Ahora bien, el camino más eficaz y seguro para lograr una reorientación, aunque sea paulatina, del reparto de la riqueza social, no consiste sólo en ampliar y legitimar el juego democrático, es decir, garantizar que las mayorías elijan libremente a sus gobernantes. La experiencia demuestra de modo irrefutable que todos, o la gran mayoría de ellos, al llegar a la silla del poder, se olvidan de las promesas hechas a los que menos tienen y se dedican a complacer a los poderosos. Por eso, resulta indispensable la contraloría popular sobre los gobiernos, sean del signo ideológico que sean; por eso resulta indispensable, en consecuencia, respetar escrupulosamente el derecho de las masas empobrecidas a organizarse y a salir a las calles a protestar públicamente, en caso necesario, para reclamar atención a sus necesidades y una actitud más equilibrada del gobernante entre los intereses de los poderosos y los de los débiles. Un gobierno con verdadera vocación de justicia social no sólo debería respetar los derechos mencionados, sino alentarlos, fomentarlos y responder a sus requerimientos y demandas, sin ningún tipo de maniobras, taxativas o amenazas. Eso sería, entre otras cosas, luchar contra la delincuencia.

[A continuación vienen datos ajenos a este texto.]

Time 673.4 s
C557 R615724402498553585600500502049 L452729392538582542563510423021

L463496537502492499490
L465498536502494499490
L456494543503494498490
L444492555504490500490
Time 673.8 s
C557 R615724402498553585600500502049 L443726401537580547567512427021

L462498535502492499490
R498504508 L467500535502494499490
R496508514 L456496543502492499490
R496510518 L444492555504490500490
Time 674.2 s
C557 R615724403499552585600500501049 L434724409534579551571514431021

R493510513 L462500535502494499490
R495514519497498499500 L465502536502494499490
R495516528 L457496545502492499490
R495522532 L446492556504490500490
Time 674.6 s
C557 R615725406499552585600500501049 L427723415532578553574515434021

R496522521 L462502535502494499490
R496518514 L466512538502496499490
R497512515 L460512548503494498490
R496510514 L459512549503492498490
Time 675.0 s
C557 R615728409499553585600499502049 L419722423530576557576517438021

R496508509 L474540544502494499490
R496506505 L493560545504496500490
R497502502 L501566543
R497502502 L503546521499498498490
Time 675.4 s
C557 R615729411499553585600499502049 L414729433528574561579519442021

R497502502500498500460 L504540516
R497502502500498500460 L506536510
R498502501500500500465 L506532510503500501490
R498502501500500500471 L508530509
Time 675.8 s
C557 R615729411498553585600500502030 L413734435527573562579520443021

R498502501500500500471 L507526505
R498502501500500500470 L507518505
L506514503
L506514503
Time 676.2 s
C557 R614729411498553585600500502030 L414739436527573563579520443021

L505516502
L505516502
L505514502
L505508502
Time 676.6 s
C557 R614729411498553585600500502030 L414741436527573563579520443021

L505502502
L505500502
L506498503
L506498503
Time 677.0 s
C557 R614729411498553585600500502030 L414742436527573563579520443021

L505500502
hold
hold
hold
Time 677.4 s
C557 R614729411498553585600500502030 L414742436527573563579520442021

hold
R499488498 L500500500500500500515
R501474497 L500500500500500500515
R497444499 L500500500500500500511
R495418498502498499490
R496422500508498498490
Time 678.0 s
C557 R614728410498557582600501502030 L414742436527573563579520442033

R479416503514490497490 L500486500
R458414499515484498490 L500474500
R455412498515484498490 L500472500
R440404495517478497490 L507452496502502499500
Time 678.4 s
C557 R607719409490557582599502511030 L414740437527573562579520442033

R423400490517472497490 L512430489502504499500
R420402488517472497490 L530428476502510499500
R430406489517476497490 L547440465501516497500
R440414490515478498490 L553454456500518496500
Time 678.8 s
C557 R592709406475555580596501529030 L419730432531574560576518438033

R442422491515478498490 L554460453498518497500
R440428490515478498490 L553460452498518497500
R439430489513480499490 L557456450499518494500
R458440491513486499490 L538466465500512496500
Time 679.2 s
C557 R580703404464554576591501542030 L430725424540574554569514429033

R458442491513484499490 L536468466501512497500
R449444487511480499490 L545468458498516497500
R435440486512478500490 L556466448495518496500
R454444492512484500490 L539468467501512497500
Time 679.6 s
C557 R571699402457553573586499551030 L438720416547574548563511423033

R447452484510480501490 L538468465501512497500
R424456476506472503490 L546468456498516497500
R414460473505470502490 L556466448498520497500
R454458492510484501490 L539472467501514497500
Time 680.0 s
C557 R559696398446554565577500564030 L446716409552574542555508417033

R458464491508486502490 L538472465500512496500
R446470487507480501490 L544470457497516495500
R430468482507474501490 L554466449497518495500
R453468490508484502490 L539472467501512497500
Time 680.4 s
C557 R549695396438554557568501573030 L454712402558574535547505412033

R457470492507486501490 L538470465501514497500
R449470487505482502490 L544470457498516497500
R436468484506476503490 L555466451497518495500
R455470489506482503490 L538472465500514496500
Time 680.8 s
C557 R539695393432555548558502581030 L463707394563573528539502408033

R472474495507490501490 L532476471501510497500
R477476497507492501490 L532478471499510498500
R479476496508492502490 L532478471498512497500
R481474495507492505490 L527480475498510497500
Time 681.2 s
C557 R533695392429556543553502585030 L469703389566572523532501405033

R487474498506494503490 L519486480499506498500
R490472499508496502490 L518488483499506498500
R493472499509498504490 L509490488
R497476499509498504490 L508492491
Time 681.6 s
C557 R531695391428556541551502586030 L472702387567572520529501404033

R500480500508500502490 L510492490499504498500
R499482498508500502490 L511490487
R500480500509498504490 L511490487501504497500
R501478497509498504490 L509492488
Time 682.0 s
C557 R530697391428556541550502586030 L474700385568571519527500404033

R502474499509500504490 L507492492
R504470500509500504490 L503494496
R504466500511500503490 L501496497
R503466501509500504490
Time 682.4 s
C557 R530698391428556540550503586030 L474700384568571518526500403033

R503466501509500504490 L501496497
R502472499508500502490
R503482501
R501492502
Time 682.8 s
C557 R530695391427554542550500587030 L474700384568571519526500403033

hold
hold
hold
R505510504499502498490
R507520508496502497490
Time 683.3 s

Desgraciadamente, lo que hoy observamos en el país es exactamente lo contrario: una especie de acuerdo entre los tres niveles de gobierno, sin distinción de partidos, no sólo para hostilizar, dificultar e ignorar la organización y las demandas de los desfavorecidos, sino para reprimirlos violentamente, con la policía y con la cárcel para obligarlos a soportar, callada y resignadamente, la marginación y la miseria en que se debaten desde siempre. ¿Es mucho que alguna de esta gente, llevada al extremo de la desesperanza y de la injusticia, busque salidas falsas para salvar su propia vida y la de los suyos? Alguien debería convencer a los privilegiados de que no es bueno ponerse a contar dinero frente a quienes se mueren de hambre y de necesidad.